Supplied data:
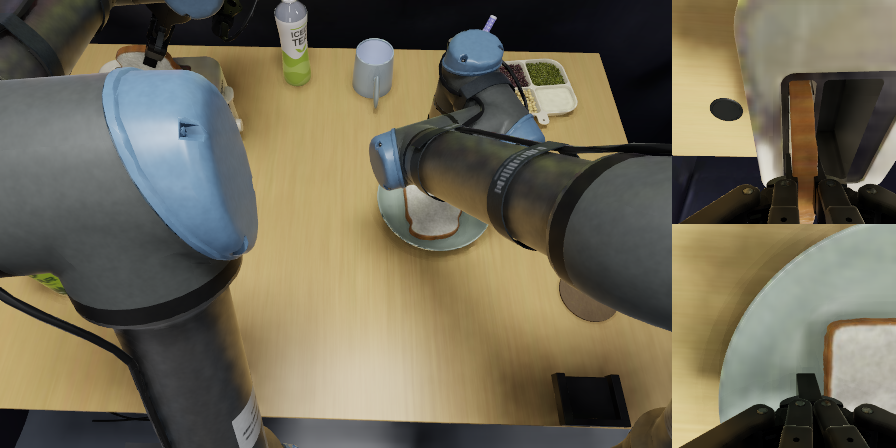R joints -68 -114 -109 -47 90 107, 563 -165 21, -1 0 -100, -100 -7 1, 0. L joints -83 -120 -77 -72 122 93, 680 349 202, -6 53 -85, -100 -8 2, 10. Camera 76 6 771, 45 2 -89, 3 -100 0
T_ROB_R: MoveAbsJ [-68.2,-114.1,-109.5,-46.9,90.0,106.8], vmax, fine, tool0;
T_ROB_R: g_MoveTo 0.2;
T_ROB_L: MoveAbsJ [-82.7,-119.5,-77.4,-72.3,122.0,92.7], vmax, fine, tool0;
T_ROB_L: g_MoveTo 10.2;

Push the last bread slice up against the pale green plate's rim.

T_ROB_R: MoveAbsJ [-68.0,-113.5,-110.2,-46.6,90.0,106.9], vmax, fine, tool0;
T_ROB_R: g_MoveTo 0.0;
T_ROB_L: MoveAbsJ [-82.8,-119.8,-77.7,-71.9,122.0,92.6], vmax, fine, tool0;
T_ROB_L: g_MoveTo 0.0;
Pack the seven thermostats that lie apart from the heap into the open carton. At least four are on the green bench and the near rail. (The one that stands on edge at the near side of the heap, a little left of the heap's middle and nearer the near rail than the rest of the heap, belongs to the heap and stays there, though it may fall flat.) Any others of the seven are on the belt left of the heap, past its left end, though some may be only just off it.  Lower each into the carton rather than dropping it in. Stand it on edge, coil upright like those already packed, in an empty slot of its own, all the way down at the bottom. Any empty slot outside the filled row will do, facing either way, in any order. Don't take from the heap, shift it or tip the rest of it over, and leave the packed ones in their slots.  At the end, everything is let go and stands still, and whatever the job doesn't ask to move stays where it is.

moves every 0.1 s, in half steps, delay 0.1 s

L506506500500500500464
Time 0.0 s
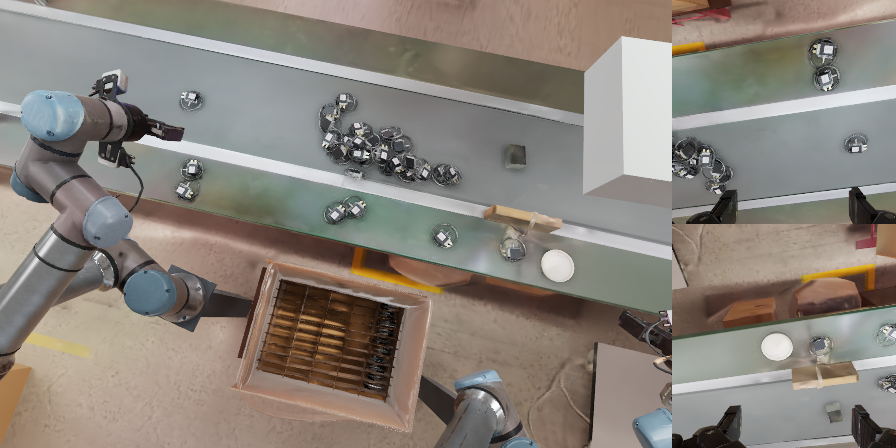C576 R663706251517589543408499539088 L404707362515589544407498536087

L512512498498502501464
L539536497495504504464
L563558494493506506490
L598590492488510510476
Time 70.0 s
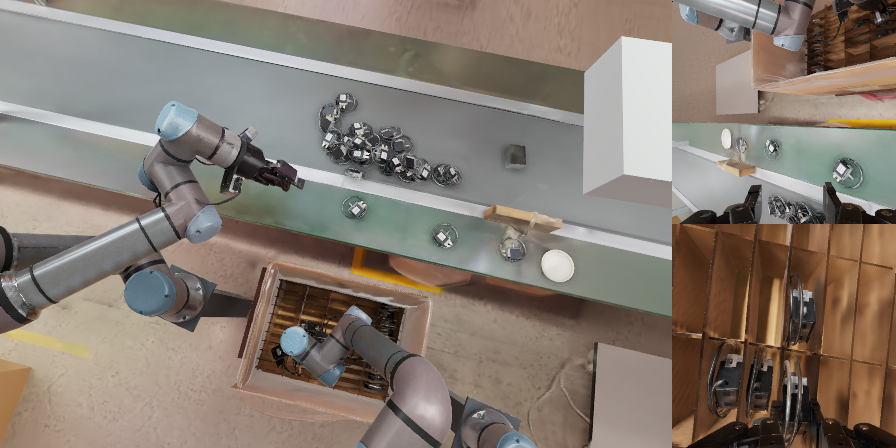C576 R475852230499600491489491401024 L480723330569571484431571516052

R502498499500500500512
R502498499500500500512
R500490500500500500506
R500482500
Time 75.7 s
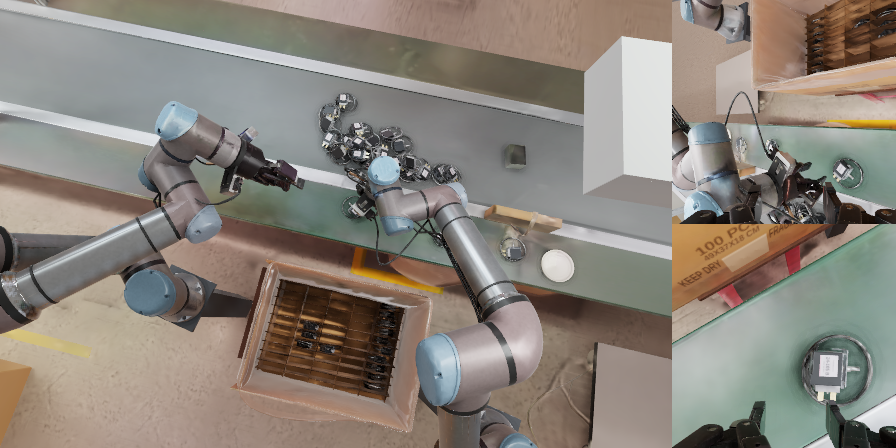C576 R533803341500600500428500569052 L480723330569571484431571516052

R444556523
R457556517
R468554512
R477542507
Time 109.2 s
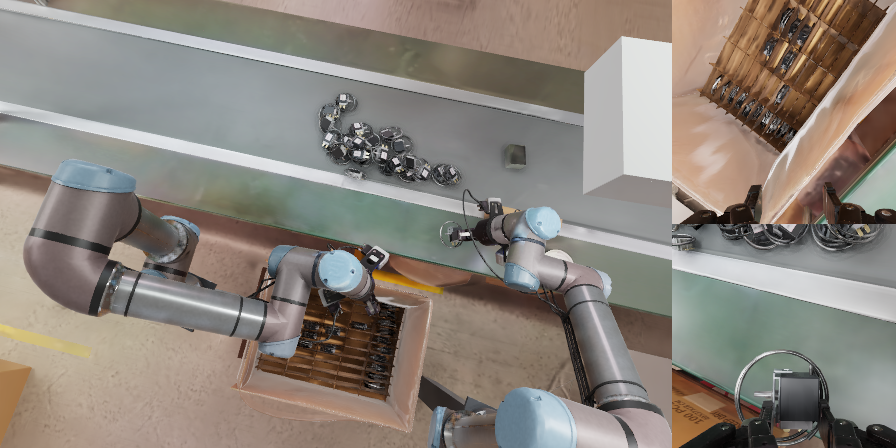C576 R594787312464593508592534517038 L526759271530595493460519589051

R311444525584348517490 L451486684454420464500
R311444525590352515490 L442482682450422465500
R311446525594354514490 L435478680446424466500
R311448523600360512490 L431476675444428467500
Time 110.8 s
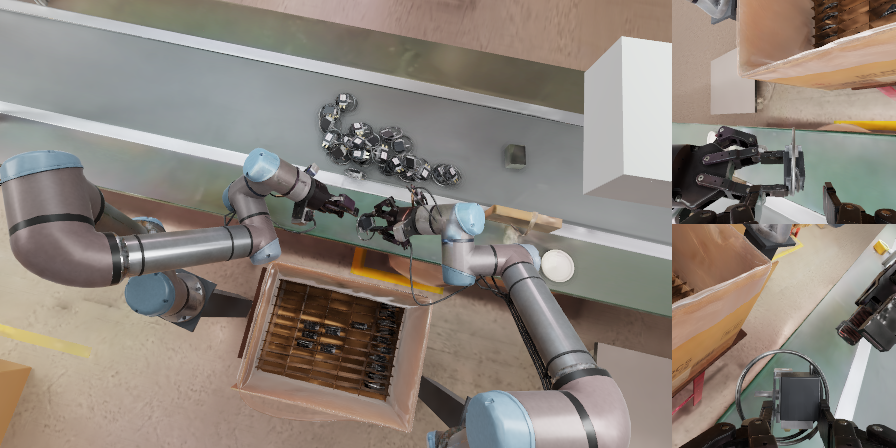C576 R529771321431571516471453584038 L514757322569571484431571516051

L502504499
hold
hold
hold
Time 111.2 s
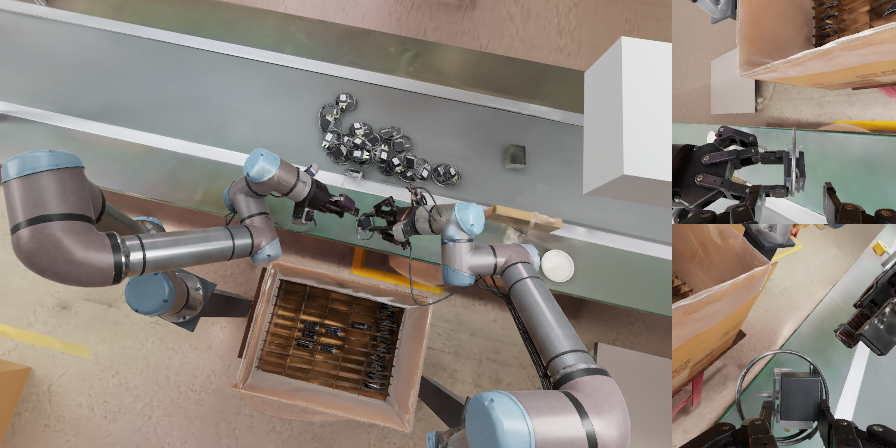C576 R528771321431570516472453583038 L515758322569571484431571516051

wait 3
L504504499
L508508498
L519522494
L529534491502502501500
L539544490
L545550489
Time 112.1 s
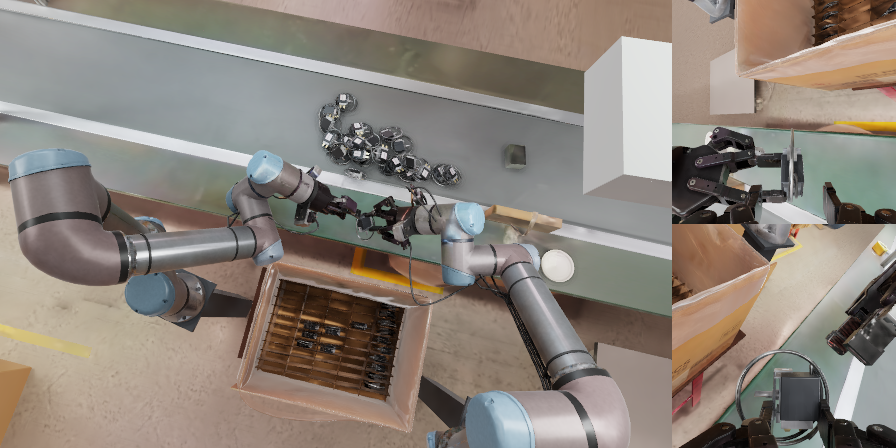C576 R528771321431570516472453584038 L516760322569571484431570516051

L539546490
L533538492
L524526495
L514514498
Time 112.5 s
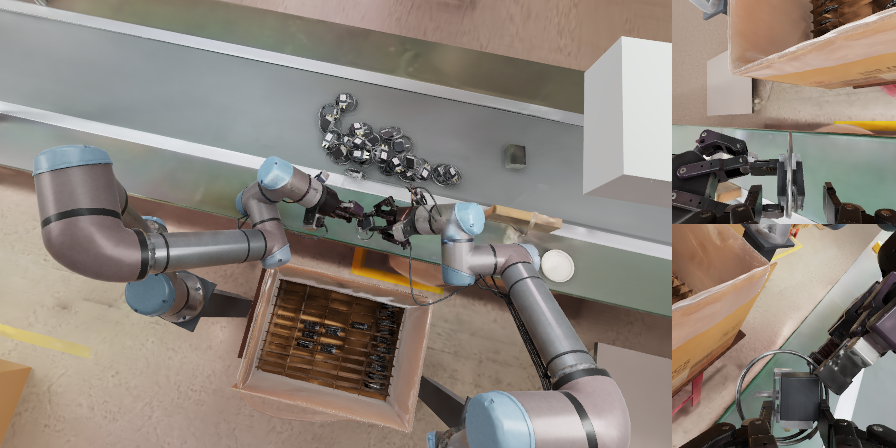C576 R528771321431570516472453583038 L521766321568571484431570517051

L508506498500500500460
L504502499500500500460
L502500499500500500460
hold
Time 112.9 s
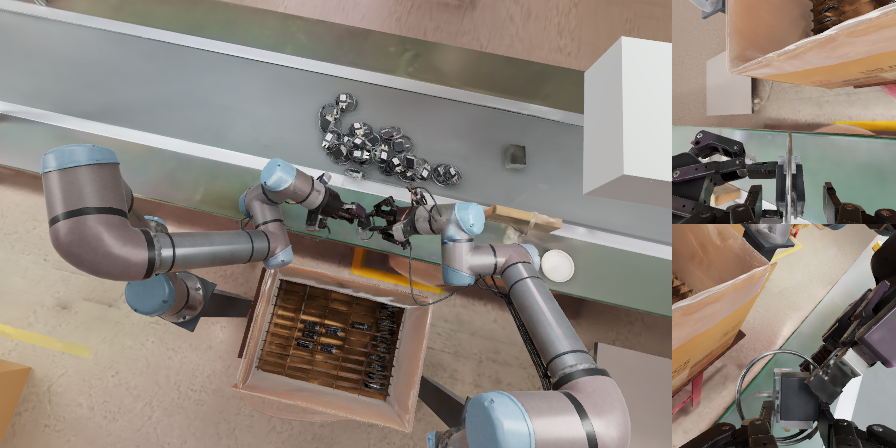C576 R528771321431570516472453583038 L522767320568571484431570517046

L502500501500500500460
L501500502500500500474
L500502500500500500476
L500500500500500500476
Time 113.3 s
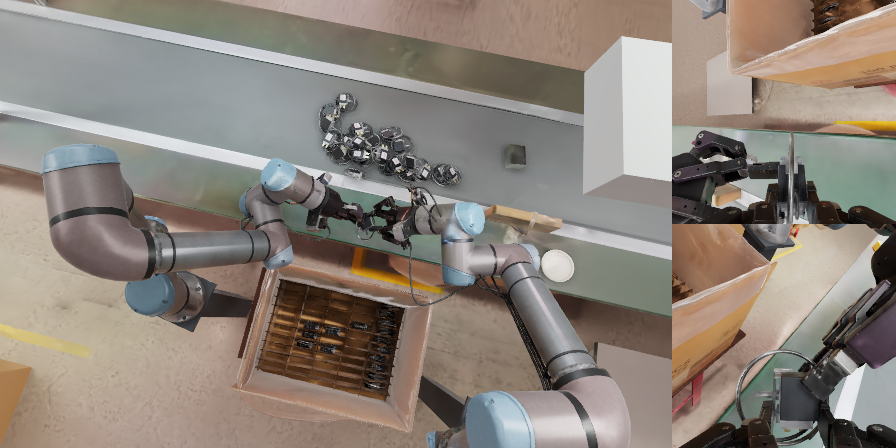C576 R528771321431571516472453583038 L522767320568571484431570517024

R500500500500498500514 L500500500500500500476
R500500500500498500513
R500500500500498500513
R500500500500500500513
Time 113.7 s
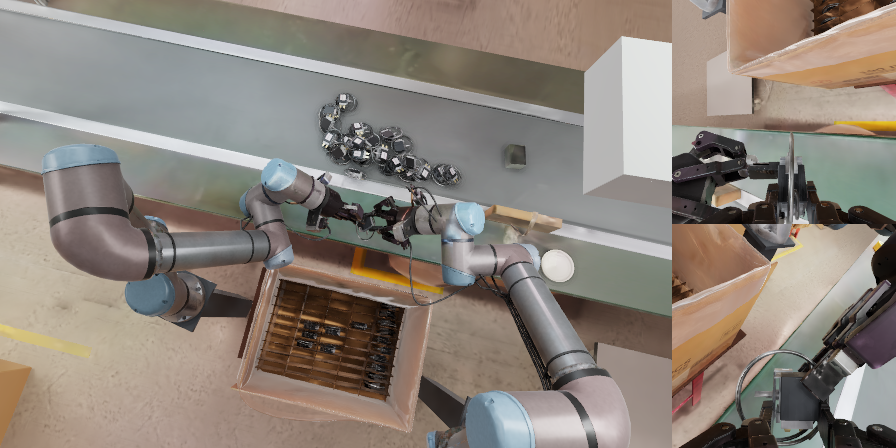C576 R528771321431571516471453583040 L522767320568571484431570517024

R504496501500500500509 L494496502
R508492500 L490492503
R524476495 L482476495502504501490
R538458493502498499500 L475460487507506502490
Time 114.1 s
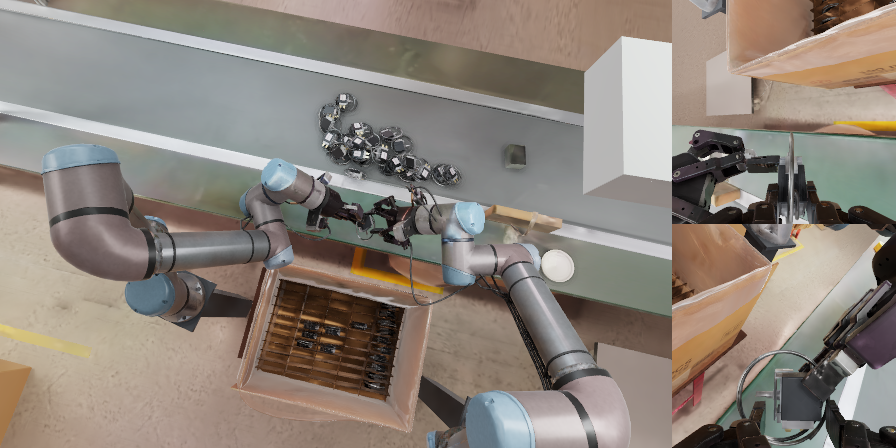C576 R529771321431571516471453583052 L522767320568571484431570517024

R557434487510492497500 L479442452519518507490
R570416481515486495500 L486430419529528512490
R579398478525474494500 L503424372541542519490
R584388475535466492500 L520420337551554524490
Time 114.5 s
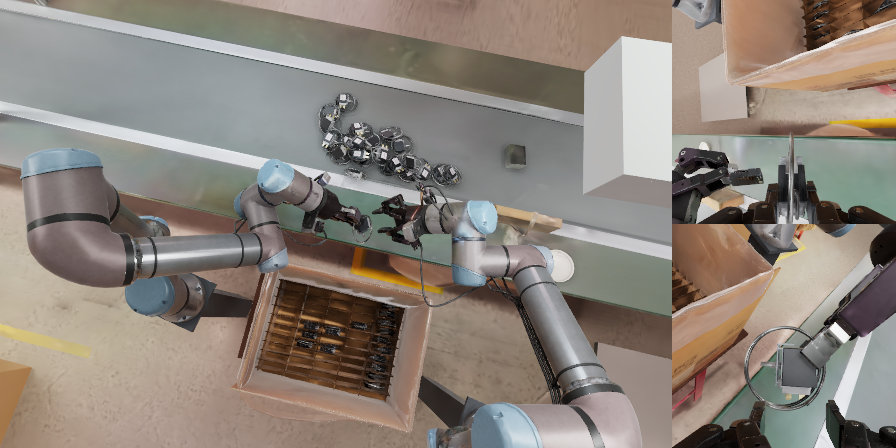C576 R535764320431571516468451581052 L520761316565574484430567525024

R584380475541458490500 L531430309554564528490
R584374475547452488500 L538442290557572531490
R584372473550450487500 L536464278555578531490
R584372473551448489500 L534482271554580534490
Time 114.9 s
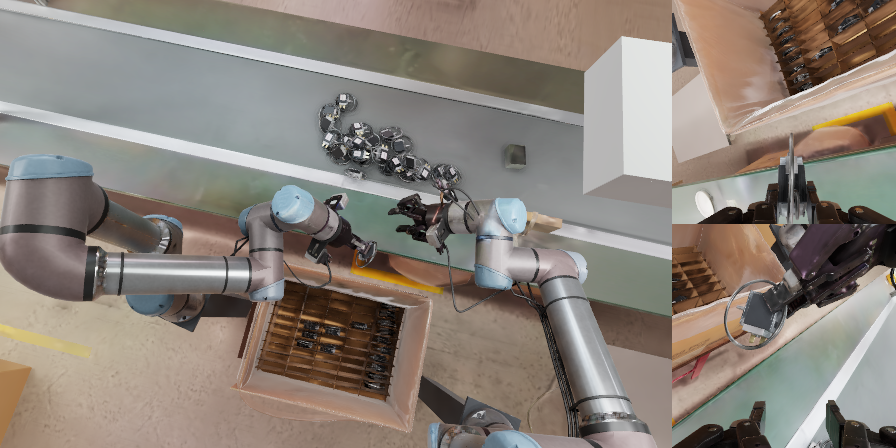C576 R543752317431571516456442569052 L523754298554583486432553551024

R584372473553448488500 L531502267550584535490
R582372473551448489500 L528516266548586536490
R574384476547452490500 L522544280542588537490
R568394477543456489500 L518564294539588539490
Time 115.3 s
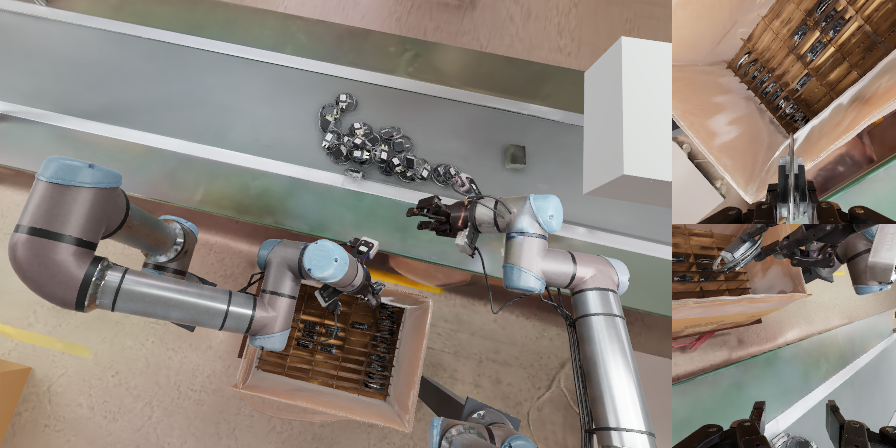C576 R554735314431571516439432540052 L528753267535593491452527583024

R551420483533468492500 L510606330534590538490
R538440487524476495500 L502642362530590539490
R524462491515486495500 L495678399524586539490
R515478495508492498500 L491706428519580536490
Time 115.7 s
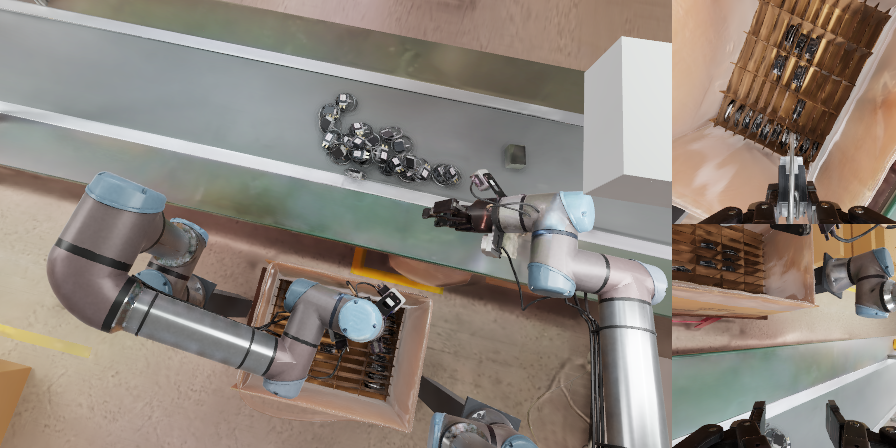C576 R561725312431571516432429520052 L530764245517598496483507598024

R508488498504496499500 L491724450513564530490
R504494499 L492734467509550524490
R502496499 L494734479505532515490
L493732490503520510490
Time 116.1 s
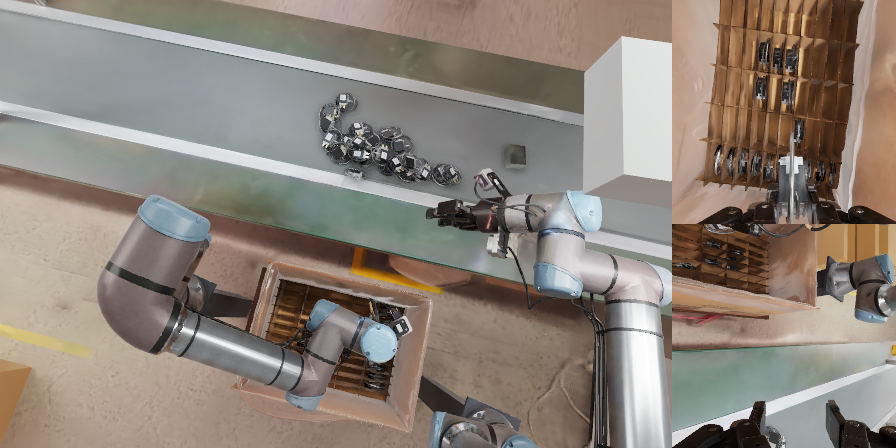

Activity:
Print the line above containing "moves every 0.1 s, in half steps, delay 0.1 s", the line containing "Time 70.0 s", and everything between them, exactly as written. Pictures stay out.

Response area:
moves every 0.1 s, in half steps, delay 0.1 s

L506506500500500500464
Time 0.0 s
C576 R663706251517589543408499539088 L404707362515589544407498536087

L512512498498502501464
L539536497495504504464
L563558494493506506490
L598590492488510510476
Time 70.0 s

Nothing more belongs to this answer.